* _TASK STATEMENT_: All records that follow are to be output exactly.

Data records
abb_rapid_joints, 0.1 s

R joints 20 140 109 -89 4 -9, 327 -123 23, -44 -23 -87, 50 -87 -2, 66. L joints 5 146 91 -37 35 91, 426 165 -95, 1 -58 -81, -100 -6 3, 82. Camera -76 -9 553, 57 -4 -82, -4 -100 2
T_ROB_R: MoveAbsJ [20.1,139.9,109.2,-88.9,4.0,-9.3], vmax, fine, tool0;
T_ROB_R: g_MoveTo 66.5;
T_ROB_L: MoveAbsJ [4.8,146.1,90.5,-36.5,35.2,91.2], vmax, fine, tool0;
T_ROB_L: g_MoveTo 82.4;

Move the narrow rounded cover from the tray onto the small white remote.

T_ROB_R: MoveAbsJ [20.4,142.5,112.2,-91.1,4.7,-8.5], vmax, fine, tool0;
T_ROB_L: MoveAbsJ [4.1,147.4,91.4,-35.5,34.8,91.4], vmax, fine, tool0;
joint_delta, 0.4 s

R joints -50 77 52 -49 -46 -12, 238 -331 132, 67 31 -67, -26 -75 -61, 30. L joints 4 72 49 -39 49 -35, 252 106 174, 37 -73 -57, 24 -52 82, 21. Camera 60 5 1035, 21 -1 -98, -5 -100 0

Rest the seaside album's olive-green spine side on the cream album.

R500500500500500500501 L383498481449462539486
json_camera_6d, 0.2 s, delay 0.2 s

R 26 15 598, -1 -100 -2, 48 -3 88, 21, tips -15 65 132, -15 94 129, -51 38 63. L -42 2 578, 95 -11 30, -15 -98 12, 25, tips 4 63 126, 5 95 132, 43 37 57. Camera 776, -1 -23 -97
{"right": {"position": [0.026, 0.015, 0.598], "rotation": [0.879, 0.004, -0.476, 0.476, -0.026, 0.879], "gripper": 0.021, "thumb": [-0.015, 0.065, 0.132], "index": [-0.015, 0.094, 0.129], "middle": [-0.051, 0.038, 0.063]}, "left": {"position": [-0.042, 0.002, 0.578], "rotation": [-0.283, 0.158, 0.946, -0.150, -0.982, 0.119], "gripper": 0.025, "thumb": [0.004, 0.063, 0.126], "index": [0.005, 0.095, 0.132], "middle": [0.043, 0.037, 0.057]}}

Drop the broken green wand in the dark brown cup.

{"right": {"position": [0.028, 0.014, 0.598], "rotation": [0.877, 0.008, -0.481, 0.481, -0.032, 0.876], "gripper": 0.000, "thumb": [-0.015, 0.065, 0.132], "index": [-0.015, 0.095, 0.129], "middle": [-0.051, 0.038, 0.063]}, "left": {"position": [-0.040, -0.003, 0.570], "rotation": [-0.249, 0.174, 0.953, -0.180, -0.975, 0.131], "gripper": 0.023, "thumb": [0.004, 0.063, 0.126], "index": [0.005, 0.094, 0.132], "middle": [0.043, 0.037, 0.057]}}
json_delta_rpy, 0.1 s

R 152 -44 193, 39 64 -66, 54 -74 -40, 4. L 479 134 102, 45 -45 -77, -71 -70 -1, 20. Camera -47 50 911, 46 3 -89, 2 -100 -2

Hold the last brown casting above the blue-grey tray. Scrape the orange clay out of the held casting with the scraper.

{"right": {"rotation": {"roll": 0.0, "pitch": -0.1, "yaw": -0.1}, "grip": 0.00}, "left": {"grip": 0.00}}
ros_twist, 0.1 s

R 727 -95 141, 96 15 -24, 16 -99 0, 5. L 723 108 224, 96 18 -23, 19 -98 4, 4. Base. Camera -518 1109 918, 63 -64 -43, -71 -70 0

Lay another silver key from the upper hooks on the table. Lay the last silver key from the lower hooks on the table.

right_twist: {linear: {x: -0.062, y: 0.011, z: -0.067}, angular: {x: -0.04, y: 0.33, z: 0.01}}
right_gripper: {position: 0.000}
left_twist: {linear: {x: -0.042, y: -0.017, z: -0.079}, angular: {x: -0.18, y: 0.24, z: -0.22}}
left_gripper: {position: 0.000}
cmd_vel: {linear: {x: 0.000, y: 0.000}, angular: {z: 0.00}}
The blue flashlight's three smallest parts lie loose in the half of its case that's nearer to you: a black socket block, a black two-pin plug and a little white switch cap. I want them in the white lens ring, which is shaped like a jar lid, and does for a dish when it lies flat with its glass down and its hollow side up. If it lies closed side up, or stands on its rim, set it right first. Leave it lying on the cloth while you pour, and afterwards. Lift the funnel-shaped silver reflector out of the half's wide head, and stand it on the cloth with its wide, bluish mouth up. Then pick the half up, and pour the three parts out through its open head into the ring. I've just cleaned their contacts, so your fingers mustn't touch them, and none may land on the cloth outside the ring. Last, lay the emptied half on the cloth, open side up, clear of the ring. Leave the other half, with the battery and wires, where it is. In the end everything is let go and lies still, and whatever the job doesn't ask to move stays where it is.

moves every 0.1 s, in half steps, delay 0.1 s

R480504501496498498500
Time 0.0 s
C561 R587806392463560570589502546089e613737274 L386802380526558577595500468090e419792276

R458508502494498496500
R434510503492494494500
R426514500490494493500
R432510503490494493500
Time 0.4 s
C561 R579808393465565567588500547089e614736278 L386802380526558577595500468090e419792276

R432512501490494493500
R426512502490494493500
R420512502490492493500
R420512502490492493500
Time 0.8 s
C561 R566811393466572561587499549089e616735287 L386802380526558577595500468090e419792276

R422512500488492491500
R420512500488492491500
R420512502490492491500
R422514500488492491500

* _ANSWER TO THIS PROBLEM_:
abb_rapid_joints, 0.1 s

R joints 20 140 109 -89 4 -9, 327 -123 23, -44 -23 -87, 50 -87 -2, 66. L joints 5 146 91 -37 35 91, 426 165 -95, 1 -58 -81, -100 -6 3, 82. Camera -76 -9 553, 57 -4 -82, -4 -100 2
T_ROB_R: MoveAbsJ [20.1,139.9,109.2,-88.9,4.0,-9.3], vmax, fine, tool0;
T_ROB_R: g_MoveTo 66.5;
T_ROB_L: MoveAbsJ [4.8,146.1,90.5,-36.5,35.2,91.2], vmax, fine, tool0;
T_ROB_L: g_MoveTo 82.4;

Move the narrow rounded cover from the tray onto the small white remote.

T_ROB_R: MoveAbsJ [20.4,142.5,112.2,-91.1,4.7,-8.5], vmax, fine, tool0;
T_ROB_L: MoveAbsJ [4.1,147.4,91.4,-35.5,34.8,91.4], vmax, fine, tool0;
joint_delta, 0.4 s

R joints -50 77 52 -49 -46 -12, 238 -331 132, 67 31 -67, -26 -75 -61, 30. L joints 4 72 49 -39 49 -35, 252 106 174, 37 -73 -57, 24 -52 82, 21. Camera 60 5 1035, 21 -1 -98, -5 -100 0

Rest the seaside album's olive-green spine side on the cream album.

R500500500500500500501 L383498481449462539486
json_camera_6d, 0.2 s, delay 0.2 s

R 26 15 598, -1 -100 -2, 48 -3 88, 21, tips -15 65 132, -15 94 129, -51 38 63. L -42 2 578, 95 -11 30, -15 -98 12, 25, tips 4 63 126, 5 95 132, 43 37 57. Camera 776, -1 -23 -97
{"right": {"position": [0.026, 0.015, 0.598], "rotation": [0.879, 0.004, -0.476, 0.476, -0.026, 0.879], "gripper": 0.021, "thumb": [-0.015, 0.065, 0.132], "index": [-0.015, 0.094, 0.129], "middle": [-0.051, 0.038, 0.063]}, "left": {"position": [-0.042, 0.002, 0.578], "rotation": [-0.283, 0.158, 0.946, -0.150, -0.982, 0.119], "gripper": 0.025, "thumb": [0.004, 0.063, 0.126], "index": [0.005, 0.095, 0.132], "middle": [0.043, 0.037, 0.057]}}

Drop the broken green wand in the dark brown cup.

{"right": {"position": [0.028, 0.014, 0.598], "rotation": [0.877, 0.008, -0.481, 0.481, -0.032, 0.876], "gripper": 0.000, "thumb": [-0.015, 0.065, 0.132], "index": [-0.015, 0.095, 0.129], "middle": [-0.051, 0.038, 0.063]}, "left": {"position": [-0.040, -0.003, 0.570], "rotation": [-0.249, 0.174, 0.953, -0.180, -0.975, 0.131], "gripper": 0.023, "thumb": [0.004, 0.063, 0.126], "index": [0.005, 0.094, 0.132], "middle": [0.043, 0.037, 0.057]}}
json_delta_rpy, 0.1 s

R 152 -44 193, 39 64 -66, 54 -74 -40, 4. L 479 134 102, 45 -45 -77, -71 -70 -1, 20. Camera -47 50 911, 46 3 -89, 2 -100 -2

Hold the last brown casting above the blue-grey tray. Scrape the orange clay out of the held casting with the scraper.

{"right": {"rotation": {"roll": 0.0, "pitch": -0.1, "yaw": -0.1}, "grip": 0.00}, "left": {"grip": 0.00}}
ros_twist, 0.1 s

R 727 -95 141, 96 15 -24, 16 -99 0, 5. L 723 108 224, 96 18 -23, 19 -98 4, 4. Base. Camera -518 1109 918, 63 -64 -43, -71 -70 0

Lay another silver key from the upper hooks on the table. Lay the last silver key from the lower hooks on the table.

right_twist: {linear: {x: -0.062, y: 0.011, z: -0.067}, angular: {x: -0.04, y: 0.33, z: 0.01}}
right_gripper: {position: 0.000}
left_twist: {linear: {x: -0.042, y: -0.017, z: -0.079}, angular: {x: -0.18, y: 0.24, z: -0.22}}
left_gripper: {position: 0.000}
cmd_vel: {linear: {x: 0.000, y: 0.000}, angular: {z: 0.00}}
The blue flashlight's three smallest parts lie loose in the half of its case that's nearer to you: a black socket block, a black two-pin plug and a little white switch cap. I want them in the white lens ring, which is shaped like a jar lid, and does for a dish when it lies flat with its glass down and its hollow side up. If it lies closed side up, or stands on its rim, set it right first. Leave it lying on the cloth while you pour, and afterwards. Lift the funnel-shaped silver reflector out of the half's wide head, and stand it on the cloth with its wide, bluish mouth up. Then pick the half up, and pour the three parts out through its open head into the ring. I've just cleaned their contacts, so your fingers mustn't touch them, and none may land on the cloth outside the ring. Last, lay the emptied half on the cloth, open side up, clear of the ring. Leave the other half, with the battery and wires, where it is. In the end everything is let go and lies still, and whatever the job doesn't ask to move stays where it is.

moves every 0.1 s, in half steps, delay 0.1 s

R480504501496498498500
Time 0.0 s
C561 R587806392463560570589502546089e613737274 L386802380526558577595500468090e419792276

R458508502494498496500
R434510503492494494500
R426514500490494493500
R432510503490494493500
Time 0.4 s
C561 R579808393465565567588500547089e614736278 L386802380526558577595500468090e419792276

R432512501490494493500
R426512502490494493500
R420512502490492493500
R420512502490492493500
Time 0.8 s
C561 R566811393466572561587499549089e616735287 L386802380526558577595500468090e419792276

R422512500488492491500
R420512500488492491500
R420512502490492491500
R422514500488492491500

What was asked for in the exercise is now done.